Originally published April 2 2008
Antidepressant Drugs Linked to School Shootings
by David Gutierrez, staff writer
(NaturalNews) A parents' rights organization has called on Congress to investigate a potential link between psychiatric drugs and school shootings, and called for parents to be better informed about the risks of such medications. New York-based Ablechild accused the mental health industry of "[continuing] to downplay the risks of drugs widely prescribed to millions."
According to statistics from Medwatch, the drug reporting system maintained by the FDA, there have been 63,000 cases of people on antidepressants committing suicide in the United States.
"With 1.5 million children currently on antidepressants in the United States alone, Ablechild is deeply concerned about the number of children being prescribed these powerful and potentially lethal drugs," the organization said in a press release.
Ablechild said that eight recent school shooters were taking antidepressant medication at the time of their crimes, and that most parents are unaware of this fact. Among the shooters taking antidepressants were Eric Harris in Columbine, Colorado, and Kip Kinkel in Springfield, Oregon.
The drugs being taken by the shooters have been "documented to cause not only suicidal ideation but also mania, psychosis, hostility, hallucinations and even 'homicidal behavior,'" Ablechild said.
The organization criticizes doctors and the pharmaceutical industry for failing to properly warn parents of the side effects of such drugs, even though the FDA recently added a "black box" warning about suicide to many antidepressant medications.
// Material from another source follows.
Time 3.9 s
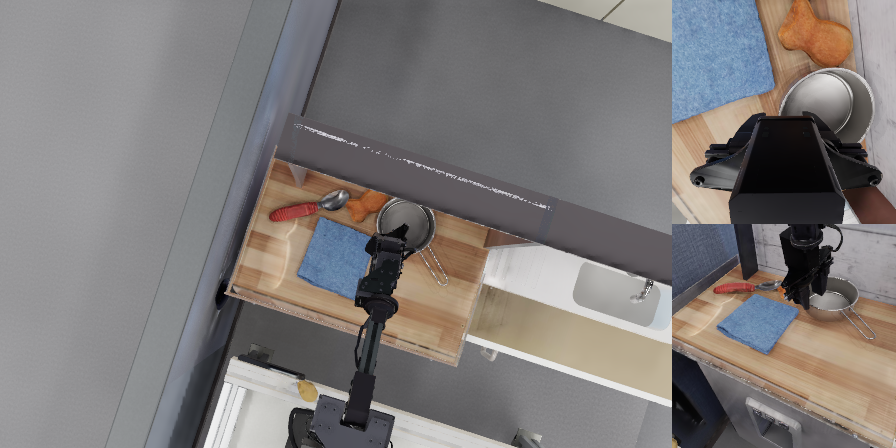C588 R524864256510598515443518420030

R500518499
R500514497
In addition, Ablechild says that parents are rarely told that there is no physical component to diagnoses such as Attention Deficit Hyperactivity Disorder, Oppositional Defiant Disorder and depression, and that the categorization of some behavior clusters as "disorders" is still controversial.
The organization said that doctors often fail to focus their attention on underlying educational or medical issues that may be the ultimate cause of behavioral or attention difficulties. Such issues include problems with vision, nutrition, sleep or exercise.
Such underlying problems, Ablechild says, "are at best merely masked by powerful antidepressants and stimulants."